In the case of private language, the delusion is usually based on the belief that a word like pain or tree has the meaning it does because it is somehow “connected” to a feeling in my knee or to a picture of a tree in my head. But as Mr. L. Wittgenstein’s Philosophical Investigations proved in the 1950s, words actually have the meanings they do because of certain rules and verification tests that are imposed on us from outside our own subjectivities, viz., by the community in which we have to get along and communicate with other people. Wittgenstein’s argument centers on the fact that a word like tree means what it does for me because of the way the community I’m part of has tacitly agreed to use tree. What makes this observation so powerful is that Wittgenstein can prove that it holds true even if I am an angst-ridden adolescent pot-smoker who believes that there’s no way I can verify that what I mean by tree is what anybody else means by tree. Wittgenstein’s argument is very technical but goes something like:
(1) A word has no meaning apart from how it is actually used, and even if
(2) “The question of whether my use agrees with others has been given up as a bad job,”* still,
(3) The only way a word can be used meaningfully even to myself is if I use it “correctly,” with
(4) Correctly here meaning “consistently with my own definition” (that is, if I use tree one time to mean a tree and then the next time turn around and use tree to mean a golf ball and then the next time willy-nilly use tree to mean a certain brand of high-cal corporate cookie, etc., then, even in my own little solipsistic universe, tree has ceased really to “mean” anything at all), but
(5) The criterion of consistency-with-my-own-definition is satisfiable only if there exist certain rules that are independent of any one individual language-user (viz., in this case, me). Without the existence of these external rules, there is no difference between the statement “I am in fact using tree consistently with my own definition” and the statement “I happen to be under the impression that I am using tree consistently with my own definition.” Wittgenstein’s basic way of putting it is: Now how is it to be decided whether I have used the [privately defined] word consistently?
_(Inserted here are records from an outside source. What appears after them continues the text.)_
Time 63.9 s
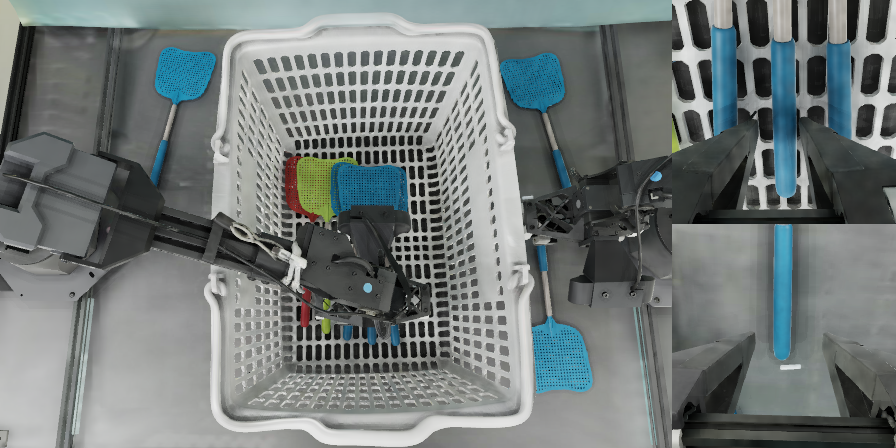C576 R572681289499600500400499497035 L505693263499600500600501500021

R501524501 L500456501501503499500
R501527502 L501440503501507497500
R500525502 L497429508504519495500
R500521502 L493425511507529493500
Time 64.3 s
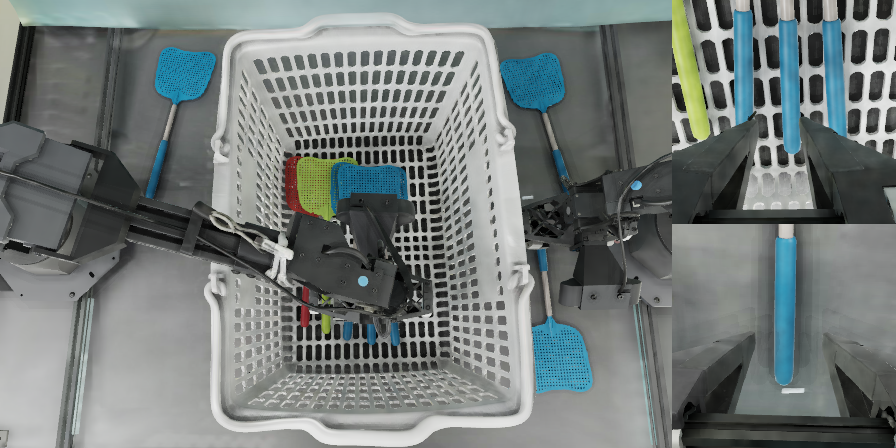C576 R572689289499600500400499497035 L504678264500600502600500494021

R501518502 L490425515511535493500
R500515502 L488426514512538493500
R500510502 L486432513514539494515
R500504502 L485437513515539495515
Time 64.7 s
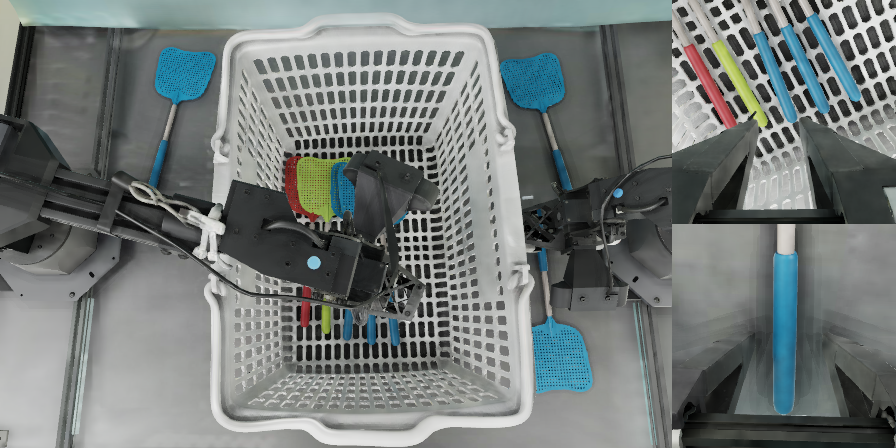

What will be the difference between my having used it consistently and its seeming to me that I have? Or has this distinction vanished?… If the distinction between ‘correct’ and ‘seems correct’ has disappeared, then so has the concept correct. It follows that the ‘rules’ of my private language are only impressions of rules. My impression that I follow a rule does not confirm that I follow the rule, unless there can be something that will prove my impression correct. “And that something cannot be another impression — for this would be as if someone were to buy several copies of the morning paper to assure himself that what it said was true.”
Step (5) is the real kicker; step (5) is what shows that even if the involuted adolescent decides that he has his own special private definition of tree, he himself cannot make up the “rules of consistency” via which he confirms that he’s using tree the way he privately defined it — i.e., “The proof that I am following a rule must appeal to something independent of my impression that I am.”